С ума сошла? Это же не знойный альфач Кей или какой-нибудь извращенец Келла, это Антон Тропинин. Милый и хороший мальчик.

Маньяки тоже, знаешь ли, в глазах других нормальными казались, даже тихими и спокойными…

Умолкни. Это мой Антон. И я ему доверяю. Кстати, надо не забыть его пригласить и к себе в гости, а то меня родственники уже достали. Каждый из них считает своим долгом едва ли не ежедневно спросить о том, «как дела у твоего Антона?» и «почему он не приходит, неужели даже он тебя не выдержал?» А Нелли до сих пор выведывает у меня: «Правда ли, что у тебя два парня, а то все сплетничают, что у тебя их четыре». На мои вопросы о том, где я взяла столько кавалеров, Нелли отвечала лишь, что только хранительницы слухов, то есть Фроловна и прочие подъездные бабки владеют этой информацией, а она, Нелли, им не верит, потому что «четыре парня для такой, как я, это явный перебор».

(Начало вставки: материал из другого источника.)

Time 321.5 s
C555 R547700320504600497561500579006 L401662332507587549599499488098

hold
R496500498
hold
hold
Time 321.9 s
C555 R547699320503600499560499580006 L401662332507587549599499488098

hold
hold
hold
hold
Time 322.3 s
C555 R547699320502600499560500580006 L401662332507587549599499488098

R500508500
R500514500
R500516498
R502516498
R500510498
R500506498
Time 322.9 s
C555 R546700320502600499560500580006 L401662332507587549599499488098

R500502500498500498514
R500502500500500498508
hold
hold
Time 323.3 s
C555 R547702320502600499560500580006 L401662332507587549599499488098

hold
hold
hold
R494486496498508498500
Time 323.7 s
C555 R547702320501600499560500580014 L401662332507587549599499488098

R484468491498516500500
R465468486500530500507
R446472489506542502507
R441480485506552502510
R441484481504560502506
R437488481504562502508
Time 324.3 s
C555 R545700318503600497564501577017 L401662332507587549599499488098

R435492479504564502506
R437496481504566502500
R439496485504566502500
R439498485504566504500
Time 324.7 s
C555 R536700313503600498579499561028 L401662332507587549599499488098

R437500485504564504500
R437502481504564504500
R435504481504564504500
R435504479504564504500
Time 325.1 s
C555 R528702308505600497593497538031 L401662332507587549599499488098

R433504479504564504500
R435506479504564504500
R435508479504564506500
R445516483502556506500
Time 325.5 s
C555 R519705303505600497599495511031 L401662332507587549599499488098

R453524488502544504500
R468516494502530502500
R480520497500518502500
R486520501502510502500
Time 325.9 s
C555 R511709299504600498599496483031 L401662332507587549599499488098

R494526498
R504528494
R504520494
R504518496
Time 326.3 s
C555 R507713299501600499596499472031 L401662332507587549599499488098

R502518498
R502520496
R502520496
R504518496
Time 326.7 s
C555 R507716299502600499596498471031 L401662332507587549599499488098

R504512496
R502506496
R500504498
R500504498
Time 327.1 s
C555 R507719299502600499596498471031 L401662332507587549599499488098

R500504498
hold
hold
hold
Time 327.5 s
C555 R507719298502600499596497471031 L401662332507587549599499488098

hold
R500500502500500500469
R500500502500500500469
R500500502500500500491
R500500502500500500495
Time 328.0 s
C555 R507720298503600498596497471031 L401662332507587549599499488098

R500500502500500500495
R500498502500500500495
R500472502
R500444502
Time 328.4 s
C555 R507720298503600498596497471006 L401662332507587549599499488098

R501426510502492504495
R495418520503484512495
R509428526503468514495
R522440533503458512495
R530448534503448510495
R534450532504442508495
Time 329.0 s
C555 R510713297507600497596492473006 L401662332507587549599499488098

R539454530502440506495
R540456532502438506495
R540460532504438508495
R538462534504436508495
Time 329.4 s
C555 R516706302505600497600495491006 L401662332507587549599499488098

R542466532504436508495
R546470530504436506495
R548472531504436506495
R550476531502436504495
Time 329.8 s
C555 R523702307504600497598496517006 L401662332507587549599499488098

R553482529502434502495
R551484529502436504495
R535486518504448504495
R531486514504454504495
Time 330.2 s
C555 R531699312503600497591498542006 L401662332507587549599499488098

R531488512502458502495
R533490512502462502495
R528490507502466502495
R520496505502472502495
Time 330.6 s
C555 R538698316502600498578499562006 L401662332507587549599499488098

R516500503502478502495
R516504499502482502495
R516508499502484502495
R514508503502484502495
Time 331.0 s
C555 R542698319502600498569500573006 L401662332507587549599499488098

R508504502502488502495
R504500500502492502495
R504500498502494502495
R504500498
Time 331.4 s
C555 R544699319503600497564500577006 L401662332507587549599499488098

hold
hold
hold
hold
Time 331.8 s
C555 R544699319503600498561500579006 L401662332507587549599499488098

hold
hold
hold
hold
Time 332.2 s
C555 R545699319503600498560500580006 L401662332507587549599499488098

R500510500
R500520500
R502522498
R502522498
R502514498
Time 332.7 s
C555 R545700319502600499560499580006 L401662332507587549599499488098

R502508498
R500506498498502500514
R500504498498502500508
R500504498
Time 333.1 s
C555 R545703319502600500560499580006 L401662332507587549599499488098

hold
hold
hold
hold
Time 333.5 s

– Идем, если, конечно, я тебе не помешаю, – кивнула я молодому человеку.

– Ты что, не помешаешь. Только… у меня немного не прибрано, так что не обращай внимания на беспорядок. В некоторые комнаты лучше… просто не заходить.

– Можно подумать, у меня всегда прибрано! – воскликнула я, обрадованная приглашением. – Ты бы видел сейчас мою комнату! Нелька искала какую-то пропавшую тетрадку по математике, так она перевернула вверх дном и шкаф, и оба письменных стола. На полу ступить негде уже второй день. Я ей говорю – убирайся, ты же все это натворила, а она мне твердит, что уберет, но все время забывает. А я не убираю из принципа.

До дома Антона мы добрались за полчаса, чуть поплутав по центру. Посмотрев на дом Тропинина, я едва не присвистнула – огромное элитное здание, которое построили совсем недавно. Такое чувство, что большинство моих знакомых – жуткие богатеи, живущие в крутых домах. У меня скоро будет комплекс неполноценности на этой почве. Ах да, кто-то из родителей Антоши – бизнесмен, а им, как известно, положено жить в роскошных квартирах – статус обязывает. Как ехидно размышляет Леша, «если наши отечественные олигархи и прочие короли российской жизни будут жить не в шикарных хоромах, а в обычных квартирках, то другие бизнесмены начнут думать, что они, олигархи, в бедственном положении, раз не могут приобрести крутой хаты, и не станут вести с ними никаких дел».

– Красивый дом, – сказала я Антону, когда мы входили в единственный большой подъезд, пройдя мимо поста секьюрити.

– Да, правда, только безжизненный. Мне твой больше нравится, – ответил он.

– Правда? А мне твой. Махнемся? – предложила я тут же.

– Ты еще квартиры не видела.

– О, это зловеще звучит. Дизайнер плохо поработал? – не поняла я его.

– Вроде того.

На бесшумном и скоростном лифте (лифт! Сколько воспоминаний и эмоций!) мы добрались до седьмого этажа, а уже через минуту оказались в большой и светлой квартире, в которой имел честь проживать Антон.